The data for this project was provided by Kaggle, and was pre-split into a training and testing set. Both data sets are near identical, with 1460 observations in the training and 1459 observations in the test set and 79 varying housing features to predict the overall sale price. Our first thought in predicting the sale price was that the location would have a heavy impact. The sale price per neighborhood is plotted below. We found that the extremes on both ends were highly important variables.

In moving forward with a linear model, the first assumption to test is normality in the data. In plotting the distribution of the target variable, sales price, we discovered that it was positively skewed, with a skewness of 1.88. After applying a log transformation to allow for higher predictive power, the skewness dropped to 0.12, as shown in the picture below.

Afterwards, we investigated the skewness across all numeric features to identify which variables would also need transforming to allow for a better fitting linear model.  Any variable with a skewness above 0.75 was log transformed.

The final aspect of our data cleanup and processing involved dealing with the missing values and the categorical features (e.g. which neighborhood the house belonged to or kitchen quality). The only numerical features that had significant amounts of missingness were the year that the garage was built and the lot frontage. Both were imputed with the median value for the respective variable. This was because the difference from a garage built in the year 1980 to the imputed year zero could cause significant issues with a linear model; the reasoning for lot frontage stemmed from the fact that if the house had a measurable square footage, it did not make sense to impute the missing values with zero. All of the other missing values were imputed with zero, as whatever was left we could gather was not a valid feature of the house, such as missing values for the pool or fence quality/square footage. The remaining categorical features were ‘dummified’ or one hot encoded to obtain numerical values in order to (initially) give the model we were developing as much information as possible.

Model Selection

Two families of predictive models were considered to solve the problem. The way we evaluated the models was by first splitting our training dataset into an 80/20% split, where 80% of the data was used to train the model.

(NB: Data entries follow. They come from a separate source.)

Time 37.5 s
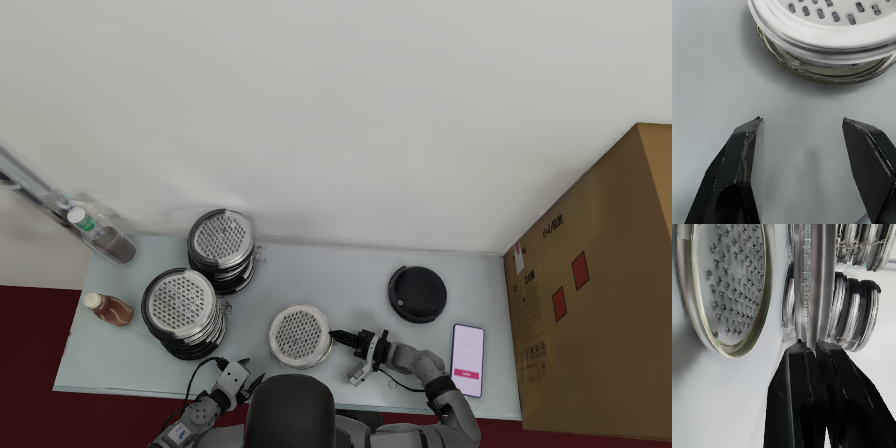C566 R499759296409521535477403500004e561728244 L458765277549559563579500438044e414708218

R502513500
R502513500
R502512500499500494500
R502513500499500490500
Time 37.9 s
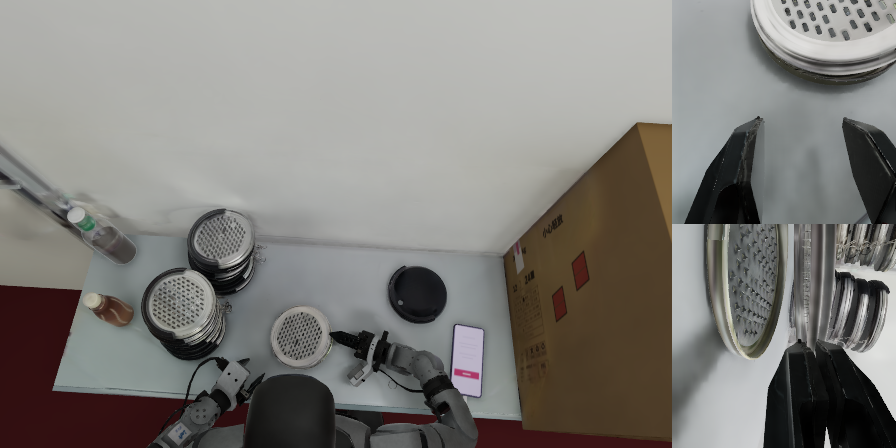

After training the model, the untouched 20% of the data was used to evaluate the predictions, directly assessing the model’s performance. The RMSE was evaluated between the predictions and actual values of sale price from the 20%. The first family, linear models, achieved high performance with Lasso feature selection technique and minimal feature engineering that addressed the skewness of predictors and dependent variable. Other attempts to improve the performance using Ridge regression produced identical results, however we observed a slightly higher RMSE for the Ridge regression model over the Lasso regression model. The tree-based models such as Random Forest, Extreme Gradient Boosting, and XGboost, produced inferior R-squared and were discarded from further analysis. Tree-based models would require subjective feature engineering and extensive hyperparameter-tuning to work well. With this dataset, of the original 79 features, 268 features were then generated after dummifying. This many features would make it extremely difficult to tune the number of features considered per split hyperparameter with tree-based models. Also, the number of training observations is relatively low (fewer than 1,500) which further hinders tree-models’ performance. Finally, the interpretability is lost for advanced tree-based models, which also makes the linear solution preferable.

Interpreting the Model

One of the main benefits gained by selecting a linear regression model is for its interpretability.  First, let’s examine the home features that were most important to the model. Note that the larger the magnitude of the variable’s coefficient in the model, the more influence it has on the sale price of the home.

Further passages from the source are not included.